Consider: Seven of the 13 City Council members are running either for reelection or for higher office; the “National Capital Medical Center” (NCMC) will not be up and running until 2009, perfect fodder for empty promises on the stump.

• Bobb, the heavyweight carrying the ball for the hospital, is a Williams appointee and likely to leave with the Williams team next year.

• Mayor Anthony Williams himself suffered great political damage getting rid of a hospital called D.C. General. He’s now backing another hospital in the same place.

• Howard and D.C., according to the recent agreement, will not be responsible for bailing out NCMC after the first three years. That job is left to an unformed nonprofit corporation, which should right now be dubbed “Uncle Sugar.”

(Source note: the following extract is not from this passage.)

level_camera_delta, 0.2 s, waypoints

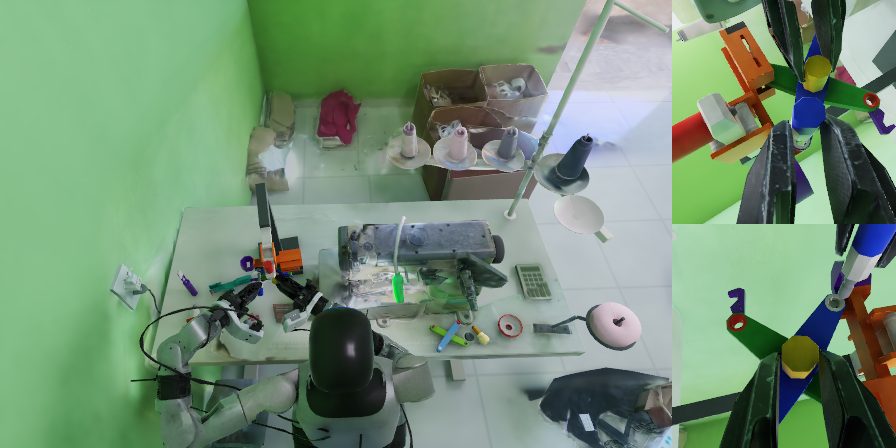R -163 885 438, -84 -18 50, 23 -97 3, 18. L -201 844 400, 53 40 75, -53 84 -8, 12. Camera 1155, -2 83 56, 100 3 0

• Howard, which announced layoffs of 125 workers at its historic University Hospital, is turning over that entity to the same nonprofit organization, presumably thereby freeing its regular annual (and unique) federal subsidy of $30 million for other purposes.

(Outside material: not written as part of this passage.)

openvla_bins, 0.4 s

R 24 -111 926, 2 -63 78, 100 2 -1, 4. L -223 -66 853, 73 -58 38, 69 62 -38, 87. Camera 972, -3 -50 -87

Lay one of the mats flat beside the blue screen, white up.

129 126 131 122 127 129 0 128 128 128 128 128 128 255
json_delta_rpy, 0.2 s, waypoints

• There’s nothing in the new agreement about the down-to-earth problem of District healthcare: that some 70,000 residents are without insurance, and they mostly live east of Rock Creek Park, and they will come in numbers to the emergency room of the new 250-bed hospital because that is what they have done in the past for anything from a nosebleed to a brain injury.

• The NCMC will eliminate, experts say, any chance of Greater Southeast Hospital’s financial viability, hinting of the nightmare of not one but two public hospitals asking for perpetual handouts.



METRO
• The city’s ambitious beavers, defying doomsayers about pollution, etc., are tearing up the city’s tree-lined riverbanks (see picture taken at 11th Street Bridge). Next on their menu: the famed cherry trees of the Reflecting Pool. ...

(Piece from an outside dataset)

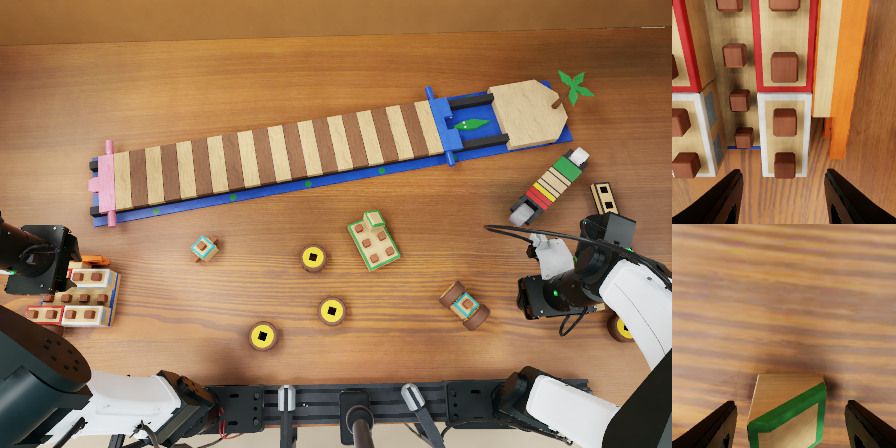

• Preservation halfway measures are going on at the famed Old Navy Hospital at 921 Pennsylvania Ave. S.E., where contractors are using up a $400,000 fund from the Office of Property Management to repair the south portico, while $6 million is needed for a real rehab. ...

• Street sweeping, and therefore unwanted tickets, is halted until March 17 on Hill streets — but not major avenues. ...

• Dick Wolf, veteran of many Hill development battles (and now once more president of the Capitol Hill Restoration Society), is ringing alarm bells loudly about massive PUD (planned-unit development) plans for Near Northeast at H and Second streets. He and others say the process bypasses normal zoning rules, allowing developers to “trade” scale for streetscape details. ...

• Zelda Fichandler, fabled founding director of the Hill’s Arena Stage, will warm up your winter with a rare return to duty as director of “Awake and Sing,” the tale of a New York Jewish family’s struggles and triumphs during the Great Depression. It’s running through March 3. ...

• Clever Hugh Kelly, the Hill real-estate agent who breaks most of the rules (Hugh used to walk ahead of the  meter maid at Eastern Market, foiling tickets with his own quarters), has found another way to keep his name out front: Kelly sent his client list (and many others) a fistful of 2-cent stamps (plus his business card, of course) to ease the postage price hike that went into effect Sunday. ...

• Carol Wright, who with husband John Wright runs the Eastern Market flea market, rules with an iron hand and a jet-black coif, according to a group of upstart vendors who question her management techniques (and have been complaining for years). Latest example going around the stalls: A vendor was forced to make a public apology to other vendors for showing up seven minutes late.